Water Quality News

This section will be updated regularly with current news regarding drinking water, water quality, water tests and bottled water including articles from local newspapers and magazines regarding drinking water information, concerns and recommendations.

Text Box: Water-quality report should be in public light

Calgary Herald

Published: Friday, February 17, 2006 

Nervous government bureaucrats sitting on a 2004 evaluation of Alberta's water-treatment plants hope skeptical citizens will be satisfied to learn, "We didn't find any Walkertons out there." That's not nearly good enough.
One would hope the bar is higher than it was in an Ontario community where seven people died after drinking contaminated water.
It's not a convincing response, when a Carmangay treatment-plant operator has just been sentenced to three months house arrest for fudging water-quality records. One wonders quite what the report had to say about Carmangay in 2004 -- or other towns, for that matter.
There is reason for optimism. The Pembina Institute, hardly an apologist for the provincial government, says Alberta's overall surface water quality has improved significantly over the past 30 years, the effect of tougher pollution controls for both industry and municipal sewage plants.
Still, as Carmangay suggests (and Bragg Creek's ongoing boil-water advisory confirms), this benefit is not uniformly distributed.
No doubt, the government's reluctance to publish has to do with the $1.2 billion the president of the Alberta Association of Municipal Districts and Counties claims must be spent on water infrastructure. When so much else has been promised, it's an embarrassment to have such a basic need highlighted -- like finding one's roof needs repair, after one has spent the cash on a big-screen TV.
The situation speaks to this government's post-debt lack of plan, of which we have complained before. The time is ripe to review all capital spending, planned and requested, to ensure A-list priorities are attended to before those on the B-list.
Meanwhile, the politicians have had this report to themselves for long enough. Albertans have paid for it; those who are interested should be able to see it.

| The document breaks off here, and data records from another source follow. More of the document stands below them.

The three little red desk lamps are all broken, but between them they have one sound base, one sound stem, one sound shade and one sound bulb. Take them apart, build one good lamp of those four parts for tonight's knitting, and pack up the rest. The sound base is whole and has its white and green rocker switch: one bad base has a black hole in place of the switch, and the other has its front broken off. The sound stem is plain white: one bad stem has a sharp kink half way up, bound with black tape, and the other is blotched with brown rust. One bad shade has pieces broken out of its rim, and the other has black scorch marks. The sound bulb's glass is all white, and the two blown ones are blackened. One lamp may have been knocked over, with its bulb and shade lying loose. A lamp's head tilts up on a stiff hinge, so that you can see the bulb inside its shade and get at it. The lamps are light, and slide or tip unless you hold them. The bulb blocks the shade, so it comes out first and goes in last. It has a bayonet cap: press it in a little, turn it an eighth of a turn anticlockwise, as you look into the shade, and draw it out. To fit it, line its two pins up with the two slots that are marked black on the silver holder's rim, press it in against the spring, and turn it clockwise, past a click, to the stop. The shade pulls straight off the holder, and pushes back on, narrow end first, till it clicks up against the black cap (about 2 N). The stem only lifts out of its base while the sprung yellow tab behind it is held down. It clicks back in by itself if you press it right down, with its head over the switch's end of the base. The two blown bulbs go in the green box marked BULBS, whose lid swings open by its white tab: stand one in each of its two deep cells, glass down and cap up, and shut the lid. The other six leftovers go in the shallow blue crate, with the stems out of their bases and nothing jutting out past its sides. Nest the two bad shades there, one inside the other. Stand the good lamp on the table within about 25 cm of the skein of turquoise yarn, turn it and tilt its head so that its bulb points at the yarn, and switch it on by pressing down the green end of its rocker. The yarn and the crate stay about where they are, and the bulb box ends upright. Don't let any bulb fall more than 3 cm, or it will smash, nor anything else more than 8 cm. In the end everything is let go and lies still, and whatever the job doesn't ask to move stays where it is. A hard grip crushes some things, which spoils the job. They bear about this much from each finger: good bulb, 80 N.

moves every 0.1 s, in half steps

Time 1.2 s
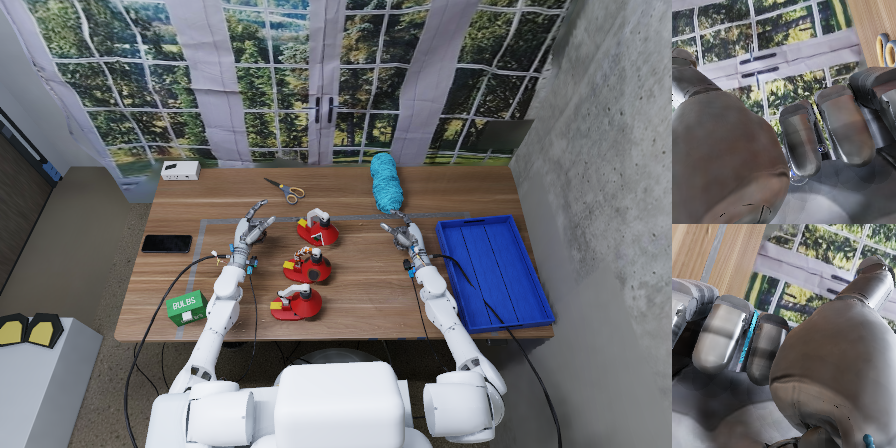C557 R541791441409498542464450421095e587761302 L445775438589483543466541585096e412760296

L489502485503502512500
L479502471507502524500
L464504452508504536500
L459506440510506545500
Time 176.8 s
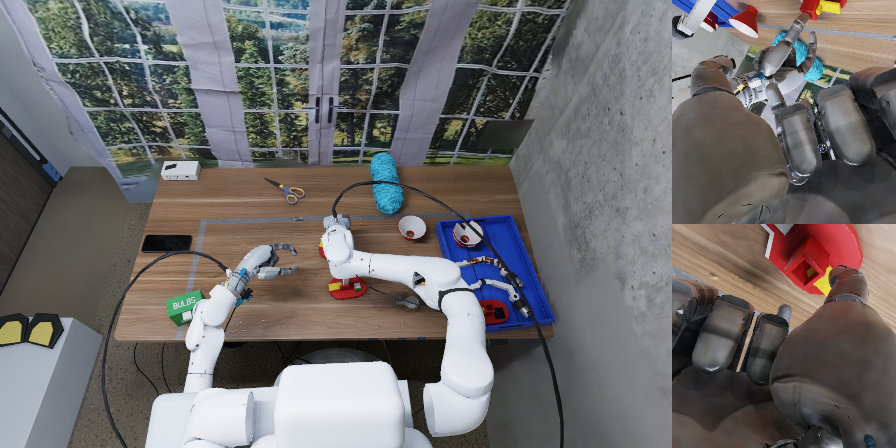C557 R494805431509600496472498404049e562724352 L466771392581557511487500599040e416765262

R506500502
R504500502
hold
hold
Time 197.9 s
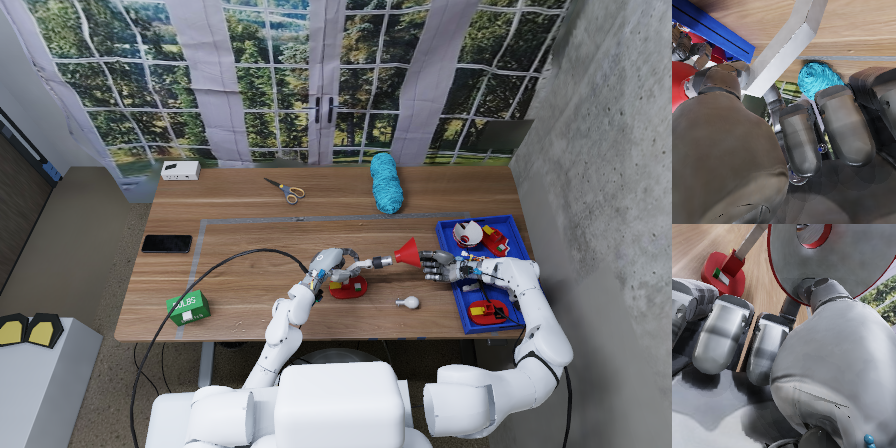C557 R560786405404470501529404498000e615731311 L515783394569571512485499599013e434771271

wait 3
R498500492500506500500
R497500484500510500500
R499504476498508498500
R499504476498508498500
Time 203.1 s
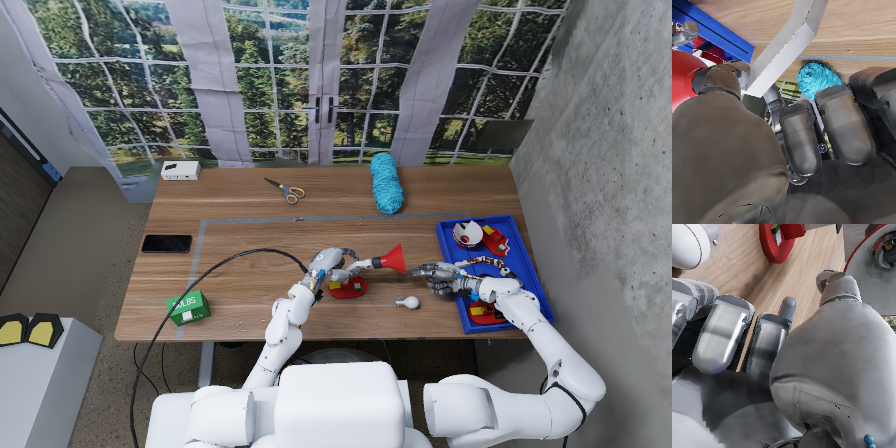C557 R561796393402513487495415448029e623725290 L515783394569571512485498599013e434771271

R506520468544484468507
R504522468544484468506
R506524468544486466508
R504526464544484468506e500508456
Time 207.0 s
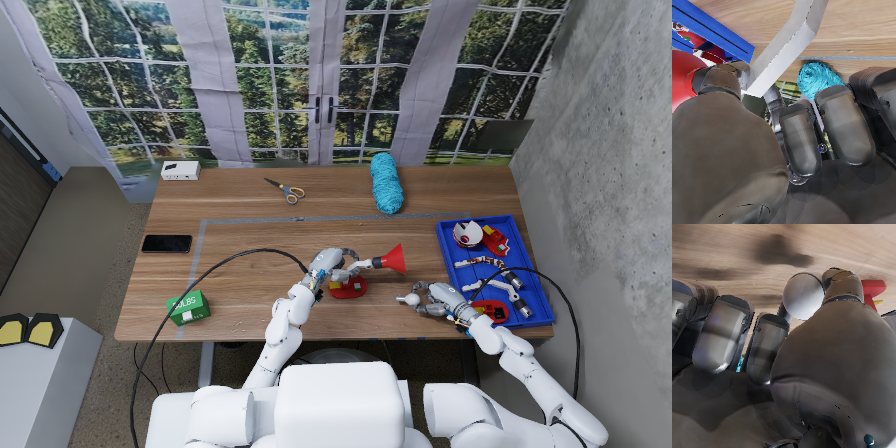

Regional water lines urged

Infrastructure minister seeks cash to replace outdated plants

Renata D'Aliesio, Calgary Herald

Published: Friday, February 17, 2006 

Infrastructure Minister Lyle Oberg is looking for a chunk of this year's budget to change the way many Albertans receive their drinking water.
The time has come, Oberg said, to replace a patchwork of small water treatment plants with regional pipelines connecting cities such as Calgary and Lethbridge to neighbouring communities.
"We have to have a safe, secure supply of drinking water," Oberg said Thursday.
"It's going to cost quite a lot of dollars. It all depends on how many systems we're going to do, and we haven't established that at all yet."
Building regional pipelines is one of several recommendations in a yet to be released report of the province's first-ever look at the state of Alberta's drinking water.
Provincial environment officials examined 535 water treatment systems across the province. Problems and suggested solutions were outlined in a report in 2004, Pat Lang, acting director of the province's drinking water branch, told the Herald on Wednesday.
The report has been in the hands of several ministries, but never released publicly. Alberta Environment spokesman Robert Moyles said Thursday the province's findings will be unveiled shortly.
"This provides a road map for where we would go in the future," Moyles said. "What we had hoped to do as well . . . was indicate how we were going to take the first step."
That first step should have been releasing the findings long ago, said MLA Harry Chase, the Liberals' infrastructure critic.
"Transparency is absolutely critical," Chase said.
"What is in that report to hide? What is the significance of delaying that report?
"People need to have confidence in their most basic services -- water, electricity."
Moyles said the government isn't hiding the report.
"We have worked with municipalities over the last year and a half to make sure they're aware of what insight the report provides."
The report's recommendations call for the government to invest hundreds of millions of dollars over the next 10 years to upgrade water treatment plants, boost monitoring and build regional pipelines.
Many plants in small communities are out of date, requiring significant upgrades to meet new Alberta Environment standards. Even when the standards are met, communities are having a tough time finding and keeping water operators.
The government hasn't entered into any major building of regional water systems since the 1980s, Lang said.
A pipeline in Edmonton delivers treated water to about 40 neighbouring communities. The system is manned by staff and computers in Edmonton, reducing the number of operators required.
It's a model Oberg would like to repeat in other parts of Alberta. He said improving drinking water infrastructure is his top priority this year.
"What I'm attempting to do is ensure that as many regional supplies as possible come on tap," he said.
The number of pipelines will hinge on the money available in the coming provincial budget.
The current funding formula, requiring small communities to cover a quarter of the cost, is too financially onerous, said Don Johnson, president of the Alberta Association of Municipal Districts and Counties.
He has proposed to Oberg that the government pick up 95 per cent of the tab.
That's highly unlikely, Oberg said, but he agreed the province needs to take on more of the cost if it wants regional water systems to take shape.
"We have to make it attractive enough for the municipalities to join in," he said.